Saturday, April 2, 2011

Archaeological Heritage Harappa and Moenjodaro

Harappa in Sahiwal district (Punjab) and Moenjodaro in Larkana (sind) have been excavated in recent times. Their discovery has created a great stir in the world of scholarship. It has given a great impetus to excavation and research. The excavations of Harappa and Moenjodaro have really exposed to modern man the early efforts of human society in organising its social, cultural and political life. The finds at these sites confirm that some five thousand years ago, particular civilization flowered in the Indus valley, which is particularly known as the Indus valley civilization.
The principal remains at Harappa include the citadel, the scattered general city, the granary, the cemetery. The big finds at Moenjodaro consisted of the rampart wall, the citadel, the stupa, the great bath, the great granary and the main drain. The general remains found at the sites consist of seals, statues, house-hold articles, weapons, skeletons of domesticated animals, pictorial writings. It is said that it was destroyed successively and rebuilt no less than seven times. However, today it stands as the most spectacular of all the excavated cities of the Indus valley. At its glory, it was a beautiful city with fine rows of brick houses, pillared, halls, baths, markets, lanes, streets and public places. Almost every house had wells, drains and bathrooms.
Harappa and Moenjodaro were situated about 400 miles apart. Both were great centres of commerce, trade and industry. Communications by the river Indus provided a natural highway between that two capital cities of the Indus valley civilization. We find wonderful similarity in their relics. We find the same rigidity of rules, the same weights and measures, the same system of writing, the same rituals and practices and the same materials of daily use.

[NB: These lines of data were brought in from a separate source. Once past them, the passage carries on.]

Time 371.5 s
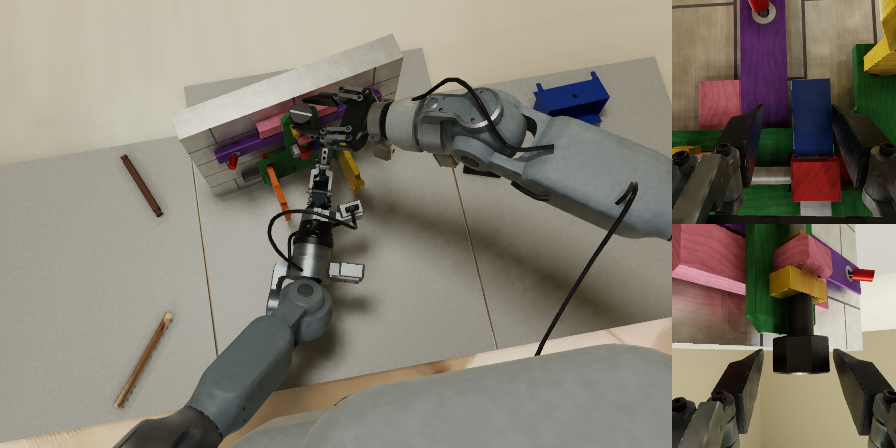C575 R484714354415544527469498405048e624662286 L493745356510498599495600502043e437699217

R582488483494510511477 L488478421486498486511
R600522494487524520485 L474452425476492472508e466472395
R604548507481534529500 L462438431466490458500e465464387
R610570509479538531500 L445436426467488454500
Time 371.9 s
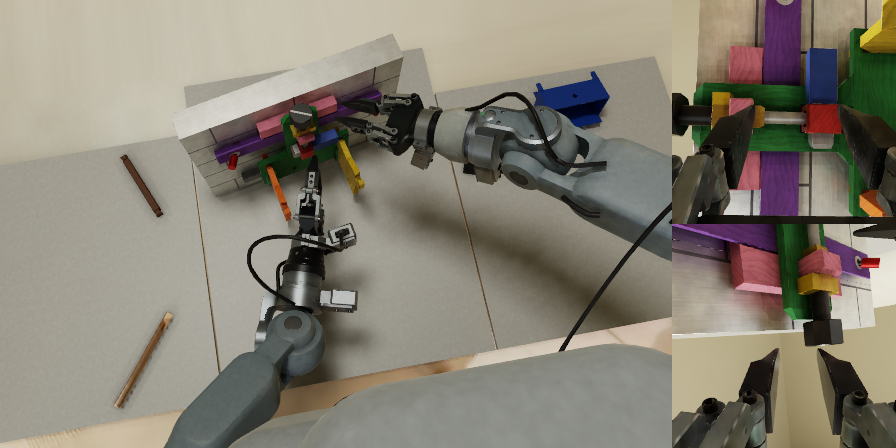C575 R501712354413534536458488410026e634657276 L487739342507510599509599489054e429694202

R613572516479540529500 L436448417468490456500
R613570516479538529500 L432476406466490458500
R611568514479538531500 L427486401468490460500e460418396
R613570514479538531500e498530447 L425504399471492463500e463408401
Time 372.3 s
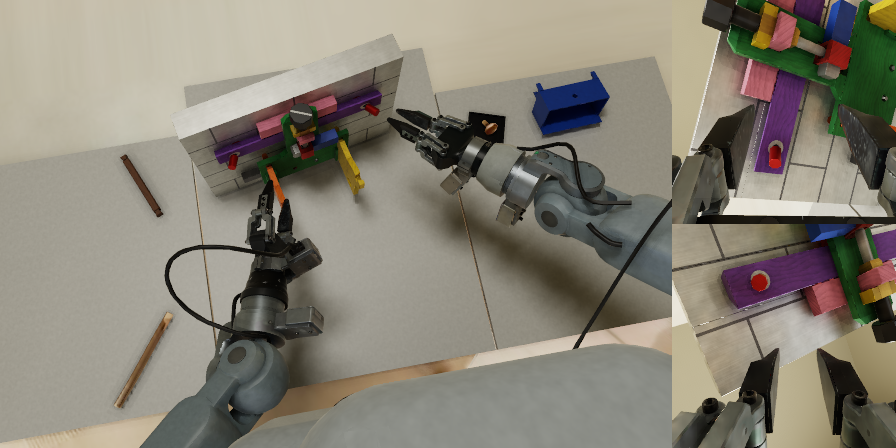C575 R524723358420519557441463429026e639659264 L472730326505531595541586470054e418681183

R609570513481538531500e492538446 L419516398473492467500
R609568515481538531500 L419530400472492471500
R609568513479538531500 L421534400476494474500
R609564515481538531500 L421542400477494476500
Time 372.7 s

          Their general lay-outs show that they were fine cities. It reveals that their inhabitants were highly cultured and civilized people. The brick built houses, lanes, streets, market places and public baths demonstrate the skill of their builders in architecture, engineering and town-planning.
          The inhabitants of these cities were said to have brown complexion, curly black hair, thick lips and flat hollowed cheeks. They used cotton fabrics and warm textiles.  Both men and women wore some ornaments made of gold, silver, ivory, copper and precious stones. The most popular ornaments in use were necklaces, armlets, finger rings and bangles. There was a great variety in the shape and design of ornaments. Some of them were of singular beauty. They used untensils of different size and shape with beautiful paintings on them and followed many professions which included farming, pottery, weaving, carpentry, masonry, metal work (gold, silver, copper, iron, bronze etc.), stone cutting and sculpturing. They had a well regulated life under a social and economic system and had trade relations with communities living in the east and the west. They usually worshipped the mother goddess and a male deity. They also worshipped stones, trees and animals.

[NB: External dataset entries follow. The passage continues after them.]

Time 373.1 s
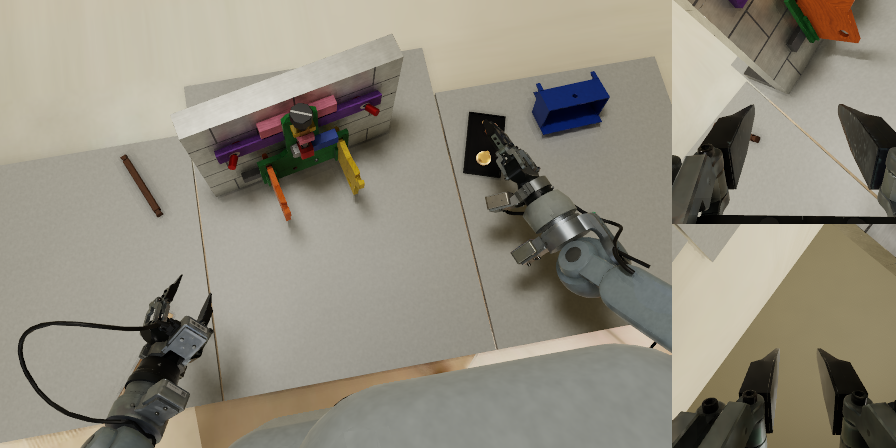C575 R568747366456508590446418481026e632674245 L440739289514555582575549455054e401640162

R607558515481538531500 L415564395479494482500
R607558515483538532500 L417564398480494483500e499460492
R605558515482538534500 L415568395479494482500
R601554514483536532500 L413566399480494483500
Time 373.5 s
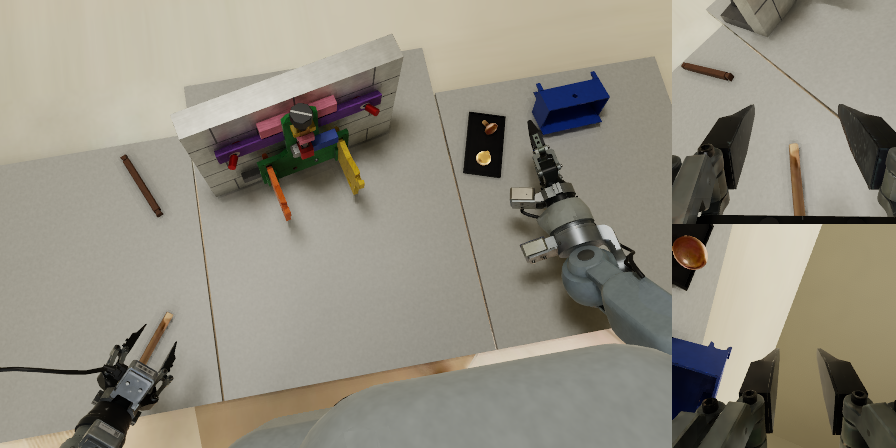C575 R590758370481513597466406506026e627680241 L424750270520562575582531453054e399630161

          Wheat was the principal article of food. But barley and palm-dates were also familiar. They also used mutton, pork, fish and eggs. They cultivated wheat, barley and cotton, husbanded cattle and used the raw material for producing finished goods. They built granaries for storing grains and kept them clean and free of moisture. The kilns located outside the residential sector of the town were used for burning the bricks and the beautiful clay-pottery.